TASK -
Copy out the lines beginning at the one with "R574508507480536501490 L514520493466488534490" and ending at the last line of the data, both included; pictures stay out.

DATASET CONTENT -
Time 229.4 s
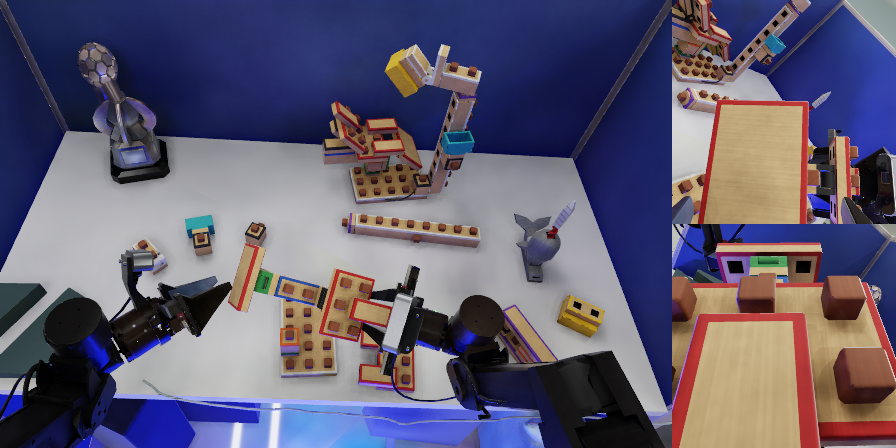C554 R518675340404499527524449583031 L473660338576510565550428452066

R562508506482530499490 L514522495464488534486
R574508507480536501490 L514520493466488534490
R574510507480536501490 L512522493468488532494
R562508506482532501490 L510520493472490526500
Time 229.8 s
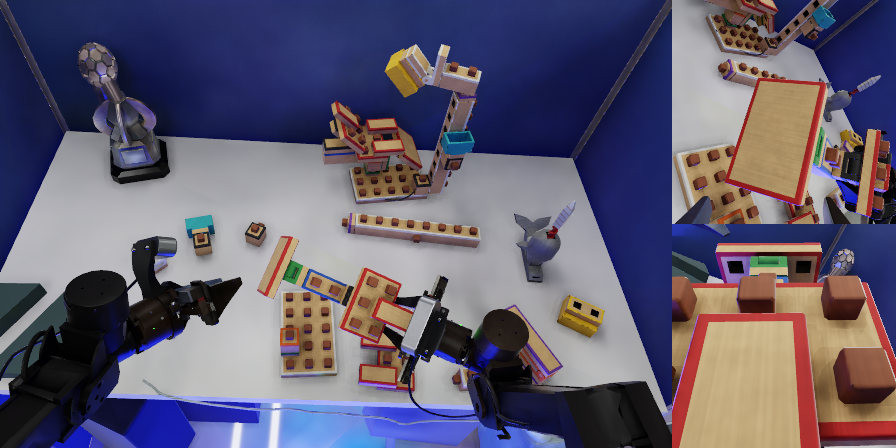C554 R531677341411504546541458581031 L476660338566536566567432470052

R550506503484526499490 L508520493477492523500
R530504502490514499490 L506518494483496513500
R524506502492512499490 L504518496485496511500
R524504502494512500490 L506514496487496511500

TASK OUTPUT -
R574508507480536501490 L514520493466488534490
R574510507480536501490 L512522493468488532494
R562508506482532501490 L510520493472490526500
Time 229.8 s
C554 R531677341411504546541458581031 L476660338566536566567432470052

R550506503484526499490 L508520493477492523500
R530504502490514499490 L506518494483496513500
R524506502492512499490 L504518496485496511500
R524504502494512500490 L506514496487496511500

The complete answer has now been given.